La Feniglia è un’area a protezione speciale, una duna lunga sei kilometri di sabbia e fitta pineta, con da una parte la Laguna di Orbetello e dall’altra il Mar Tirreno.
La duna collega la parte più a sud del Promontorio dell’Argentario con la terra ferma.
Le auto non sono permesse, quindi è un vero paradiso per chi ama camminare o andare in bicicletta.Ci sono solo tre bar e ristoranti all’inizio, nella zona parcheggio, e poi 6 kilometri di pineta, sabbia bianca e natura incontaminata.Passeggiando, non è difficile incontrare un daino, o numerose specie di uccelli protetti.

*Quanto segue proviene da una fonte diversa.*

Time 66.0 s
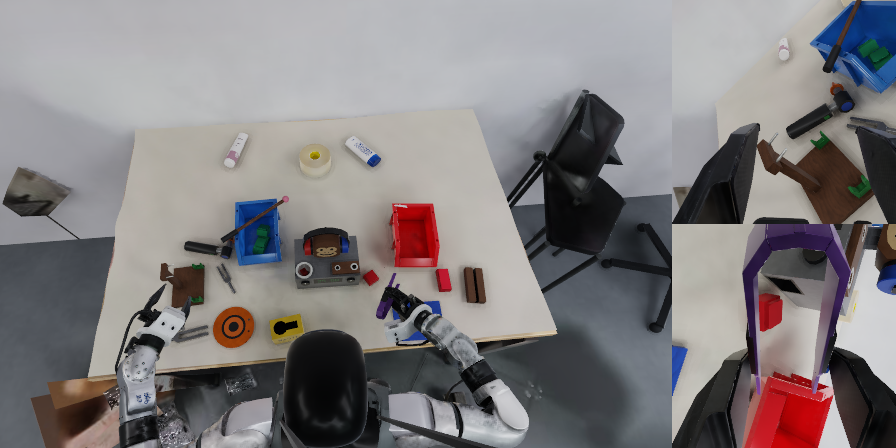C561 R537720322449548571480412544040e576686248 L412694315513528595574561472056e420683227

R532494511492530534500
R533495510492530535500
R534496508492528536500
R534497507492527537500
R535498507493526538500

C’è anche la lapide commemorativa del pittore Caravaggio, amante di questa terra…ancora si stanno ricercando documenti che specifichino il luogo di morte dell’artista, che forse sarebbe avvenuta proprio a Porto Ercole.

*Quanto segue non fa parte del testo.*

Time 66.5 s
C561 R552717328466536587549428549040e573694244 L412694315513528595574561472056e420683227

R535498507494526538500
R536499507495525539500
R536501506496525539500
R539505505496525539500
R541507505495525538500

Un consiglio:arrivate almeno dopo il terzo kilometro.Qui la spiaggia e l’acqua danno il meglio di loro, ed avete un’altissima possibilità  (eccetto che in Agosto) di essere completamente soli!
Giannella
Questa spiaggia,una duna lunga sei kilometri, è una rapida e facile soluzione per una giornata al mare: ci sono infatti parcheggi dai quali è rapidissimo accedere alla spiaggia, bar e ristoranti, ma anche zone di spiaggia libera e selvaggia.

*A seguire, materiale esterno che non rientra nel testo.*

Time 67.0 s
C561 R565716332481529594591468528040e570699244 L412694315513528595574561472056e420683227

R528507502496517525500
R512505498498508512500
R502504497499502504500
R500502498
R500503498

Arrivando da Manciano, passiamo davanti alle “Saline Sadun”, antica fortificazione del XV° secolo costruita dai Senesi   per il re Filippo IV di Spagna.Infatti, quest’area appartenne allo Stato dei Presidi e fu dominata dagli spagnoli dal 1557 al 1707.
La spiaggia della Giannella è spesso accarezzata in estate da un piacevole vento di Maestrale e da qui si ha una vista sul tramonto eccezionale.